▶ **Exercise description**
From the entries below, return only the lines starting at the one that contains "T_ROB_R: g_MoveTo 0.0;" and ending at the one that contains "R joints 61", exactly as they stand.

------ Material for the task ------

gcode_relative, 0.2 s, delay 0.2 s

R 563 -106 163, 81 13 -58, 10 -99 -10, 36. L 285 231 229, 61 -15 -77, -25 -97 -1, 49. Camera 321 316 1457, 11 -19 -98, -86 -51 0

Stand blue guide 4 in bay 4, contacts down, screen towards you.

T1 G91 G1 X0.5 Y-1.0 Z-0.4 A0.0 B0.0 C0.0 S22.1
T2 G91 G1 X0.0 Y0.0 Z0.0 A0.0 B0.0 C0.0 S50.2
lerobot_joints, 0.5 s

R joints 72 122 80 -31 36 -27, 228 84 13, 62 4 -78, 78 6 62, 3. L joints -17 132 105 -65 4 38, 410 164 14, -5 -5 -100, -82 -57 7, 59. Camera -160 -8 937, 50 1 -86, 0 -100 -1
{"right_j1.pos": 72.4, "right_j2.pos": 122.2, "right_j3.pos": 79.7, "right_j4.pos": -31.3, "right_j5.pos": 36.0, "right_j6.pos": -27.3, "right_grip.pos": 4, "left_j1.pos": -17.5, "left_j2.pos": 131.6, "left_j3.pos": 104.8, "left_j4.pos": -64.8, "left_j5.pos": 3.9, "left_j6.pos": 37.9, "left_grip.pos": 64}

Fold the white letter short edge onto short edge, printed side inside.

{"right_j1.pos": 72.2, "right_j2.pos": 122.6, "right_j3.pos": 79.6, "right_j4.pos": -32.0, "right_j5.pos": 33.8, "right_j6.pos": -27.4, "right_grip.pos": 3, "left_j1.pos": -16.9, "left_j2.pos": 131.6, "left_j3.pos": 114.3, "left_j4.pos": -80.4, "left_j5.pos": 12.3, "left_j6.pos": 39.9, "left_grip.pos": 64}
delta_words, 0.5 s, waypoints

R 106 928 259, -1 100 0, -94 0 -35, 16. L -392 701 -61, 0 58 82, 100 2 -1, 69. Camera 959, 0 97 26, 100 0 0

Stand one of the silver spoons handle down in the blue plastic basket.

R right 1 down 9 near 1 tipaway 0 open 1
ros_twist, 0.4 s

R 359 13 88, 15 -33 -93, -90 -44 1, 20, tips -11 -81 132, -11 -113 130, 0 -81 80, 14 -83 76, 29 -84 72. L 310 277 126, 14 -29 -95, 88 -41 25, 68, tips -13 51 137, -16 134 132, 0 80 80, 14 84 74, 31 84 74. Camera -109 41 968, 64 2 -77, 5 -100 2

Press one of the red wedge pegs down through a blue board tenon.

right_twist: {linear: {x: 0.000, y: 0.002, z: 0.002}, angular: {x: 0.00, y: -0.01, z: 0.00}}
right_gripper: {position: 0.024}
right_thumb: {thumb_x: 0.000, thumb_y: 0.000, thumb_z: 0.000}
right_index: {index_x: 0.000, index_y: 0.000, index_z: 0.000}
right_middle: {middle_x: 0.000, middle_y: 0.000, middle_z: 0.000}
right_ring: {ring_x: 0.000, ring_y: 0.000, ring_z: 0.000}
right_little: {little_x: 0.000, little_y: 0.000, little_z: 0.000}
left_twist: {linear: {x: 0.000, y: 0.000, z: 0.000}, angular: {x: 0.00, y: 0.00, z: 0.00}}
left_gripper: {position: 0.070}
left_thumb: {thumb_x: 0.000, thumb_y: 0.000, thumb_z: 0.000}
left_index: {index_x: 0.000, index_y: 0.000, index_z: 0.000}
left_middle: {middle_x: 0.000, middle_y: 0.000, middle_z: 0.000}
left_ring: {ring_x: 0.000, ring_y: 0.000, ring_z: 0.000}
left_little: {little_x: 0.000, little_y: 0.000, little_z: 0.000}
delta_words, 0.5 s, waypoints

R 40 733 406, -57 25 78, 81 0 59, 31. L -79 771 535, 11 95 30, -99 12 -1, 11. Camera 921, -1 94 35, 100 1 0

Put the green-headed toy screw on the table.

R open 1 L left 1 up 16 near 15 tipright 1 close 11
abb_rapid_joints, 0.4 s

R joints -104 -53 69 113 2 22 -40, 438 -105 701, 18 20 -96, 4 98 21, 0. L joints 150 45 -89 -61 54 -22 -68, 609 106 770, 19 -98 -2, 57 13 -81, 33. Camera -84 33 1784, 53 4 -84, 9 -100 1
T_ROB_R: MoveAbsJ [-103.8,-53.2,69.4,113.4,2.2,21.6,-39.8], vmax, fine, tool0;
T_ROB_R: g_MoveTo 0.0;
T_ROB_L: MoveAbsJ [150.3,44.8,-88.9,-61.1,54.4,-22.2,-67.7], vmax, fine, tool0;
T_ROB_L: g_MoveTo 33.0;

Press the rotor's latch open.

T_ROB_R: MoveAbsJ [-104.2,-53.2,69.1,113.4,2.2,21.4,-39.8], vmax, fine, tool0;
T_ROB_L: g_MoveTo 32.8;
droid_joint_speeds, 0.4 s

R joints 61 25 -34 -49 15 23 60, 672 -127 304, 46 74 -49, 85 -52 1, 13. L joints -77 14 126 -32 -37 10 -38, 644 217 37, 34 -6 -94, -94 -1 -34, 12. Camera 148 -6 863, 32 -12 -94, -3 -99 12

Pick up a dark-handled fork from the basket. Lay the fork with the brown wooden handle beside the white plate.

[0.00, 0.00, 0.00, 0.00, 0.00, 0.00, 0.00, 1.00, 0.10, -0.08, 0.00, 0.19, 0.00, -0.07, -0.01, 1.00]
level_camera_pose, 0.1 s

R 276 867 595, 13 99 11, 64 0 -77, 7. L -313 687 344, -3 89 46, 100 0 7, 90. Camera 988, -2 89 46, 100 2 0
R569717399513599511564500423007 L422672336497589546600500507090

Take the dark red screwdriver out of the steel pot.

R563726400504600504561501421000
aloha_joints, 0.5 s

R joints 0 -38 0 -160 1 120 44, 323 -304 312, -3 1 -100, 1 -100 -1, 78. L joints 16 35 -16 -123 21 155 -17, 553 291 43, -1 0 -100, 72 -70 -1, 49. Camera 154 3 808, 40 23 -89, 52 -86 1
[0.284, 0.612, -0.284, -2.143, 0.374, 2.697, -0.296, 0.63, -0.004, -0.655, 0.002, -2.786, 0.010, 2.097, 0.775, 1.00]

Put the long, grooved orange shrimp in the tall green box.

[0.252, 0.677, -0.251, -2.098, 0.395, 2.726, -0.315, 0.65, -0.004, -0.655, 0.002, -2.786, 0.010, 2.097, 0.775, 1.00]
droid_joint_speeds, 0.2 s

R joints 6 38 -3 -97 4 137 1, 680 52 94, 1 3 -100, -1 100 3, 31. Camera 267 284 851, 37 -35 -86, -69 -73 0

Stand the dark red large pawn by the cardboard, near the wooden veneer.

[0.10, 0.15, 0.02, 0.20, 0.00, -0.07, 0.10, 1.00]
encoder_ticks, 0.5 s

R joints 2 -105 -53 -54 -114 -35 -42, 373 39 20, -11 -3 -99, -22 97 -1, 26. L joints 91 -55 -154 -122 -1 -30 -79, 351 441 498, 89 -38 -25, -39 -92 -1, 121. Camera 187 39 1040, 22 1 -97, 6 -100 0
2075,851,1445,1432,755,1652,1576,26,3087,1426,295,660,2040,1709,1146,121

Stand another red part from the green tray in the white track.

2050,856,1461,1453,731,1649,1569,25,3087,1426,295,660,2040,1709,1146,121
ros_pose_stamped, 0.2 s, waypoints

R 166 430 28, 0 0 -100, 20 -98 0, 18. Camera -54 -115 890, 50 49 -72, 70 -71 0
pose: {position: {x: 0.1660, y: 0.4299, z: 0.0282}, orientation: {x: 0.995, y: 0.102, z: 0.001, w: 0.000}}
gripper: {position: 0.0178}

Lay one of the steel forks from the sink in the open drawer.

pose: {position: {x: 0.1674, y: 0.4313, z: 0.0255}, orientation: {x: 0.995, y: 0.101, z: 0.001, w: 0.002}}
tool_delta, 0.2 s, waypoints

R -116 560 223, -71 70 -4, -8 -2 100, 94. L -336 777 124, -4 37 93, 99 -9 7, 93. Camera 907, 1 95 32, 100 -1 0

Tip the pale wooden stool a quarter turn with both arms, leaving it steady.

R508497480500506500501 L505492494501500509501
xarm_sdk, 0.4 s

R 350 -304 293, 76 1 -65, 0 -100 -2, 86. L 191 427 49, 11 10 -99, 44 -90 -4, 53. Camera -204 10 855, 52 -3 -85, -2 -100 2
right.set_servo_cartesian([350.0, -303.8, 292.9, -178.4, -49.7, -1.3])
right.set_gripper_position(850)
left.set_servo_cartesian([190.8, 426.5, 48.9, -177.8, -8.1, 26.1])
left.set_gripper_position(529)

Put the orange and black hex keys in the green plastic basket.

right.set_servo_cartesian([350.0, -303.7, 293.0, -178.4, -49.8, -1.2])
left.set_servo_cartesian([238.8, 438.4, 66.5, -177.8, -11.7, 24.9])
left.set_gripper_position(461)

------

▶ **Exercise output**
T_ROB_R: g_MoveTo 0.0;
T_ROB_L: MoveAbsJ [150.3,44.8,-88.9,-61.1,54.4,-22.2,-67.7], vmax, fine, tool0;
T_ROB_L: g_MoveTo 33.0;

Press the rotor's latch open.

T_ROB_R: MoveAbsJ [-104.2,-53.2,69.1,113.4,2.2,21.4,-39.8], vmax, fine, tool0;
T_ROB_L: g_MoveTo 32.8;
droid_joint_speeds, 0.4 s

R joints 61 25 -34 -49 15 23 60, 672 -127 304, 46 74 -49, 85 -52 1, 13. L joints -77 14 126 -32 -37 10 -38, 644 217 37, 34 -6 -94, -94 -1 -34, 12. Camera 148 -6 863, 32 -12 -94, -3 -99 12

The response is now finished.